From Meta, a Wikimedia project coordination wiki

State of Wikidata usage on other Wikis

[edit]

Our UX designer and researcher, Elisha Cohen has created a comprehensive foundational research plan and below you can see some early high-level findings. This review gave us a basic understanding of how Wikidata integrations are working and started to identify gaps or areas for potential improvement.
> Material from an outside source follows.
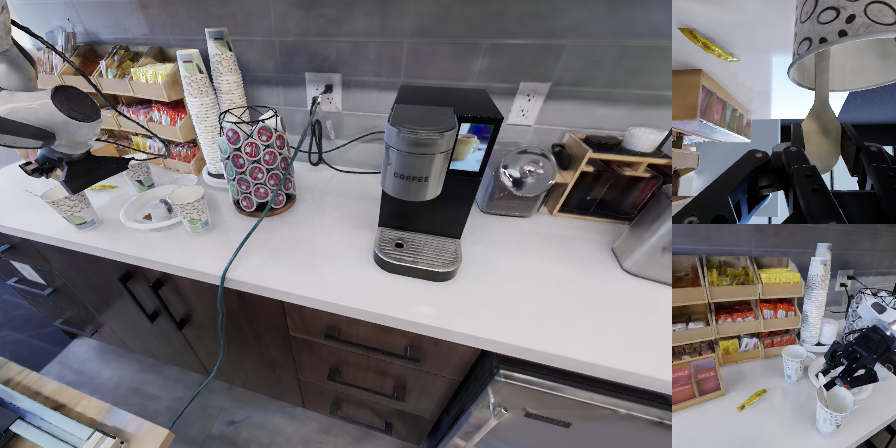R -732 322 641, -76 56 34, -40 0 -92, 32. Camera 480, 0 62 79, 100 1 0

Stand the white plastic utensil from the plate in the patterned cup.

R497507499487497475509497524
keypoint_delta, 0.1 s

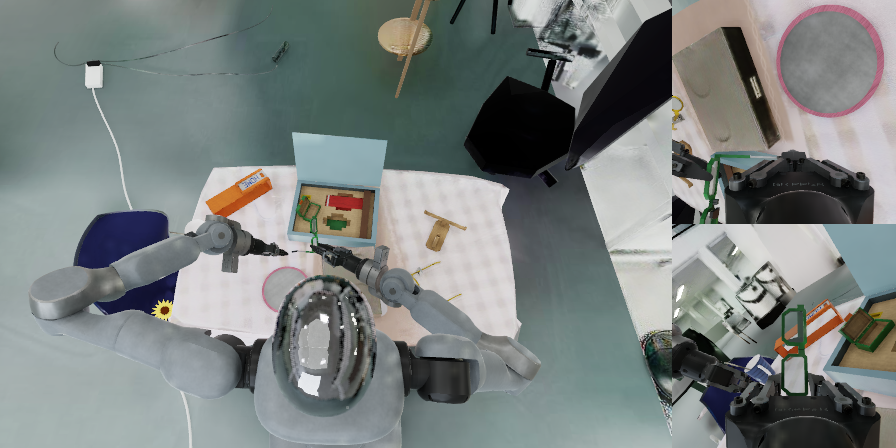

Information gathered this way establishes a knowledge base we can expand and improve, onboard our future team members, and identify redundant or duplicate documentation to update for the community and reveal gaps or areas of opportunity.


Primary Goals

[edit]


1: Gain and document a comprehensive, shared understanding of the current state of Wikidata integrations in the other Wikimedia projects and how the data flow works.

2: Learn about editor motivations, existing workflows, and problems encountered while using Wikidata’s data on Wikipedia and the sibling projects.

Supporting Goals

[edit]
  • Create a foundation and knowledge base the team will build on for the future
  • Arm ourselves with the data to make project-wide scoping decisions and target user groups
  • Identify first, small projects for onboarding developers


Click on this thumbnail to open the PDF on interim progress report on the state of Wikidata usage

High-Level Findings

[edit]


These are some early insights into how Wikimedians use Wikidata in the other sibling projects.

The progress report is available on Commons or you can click on the Thumbnail on the right of this page.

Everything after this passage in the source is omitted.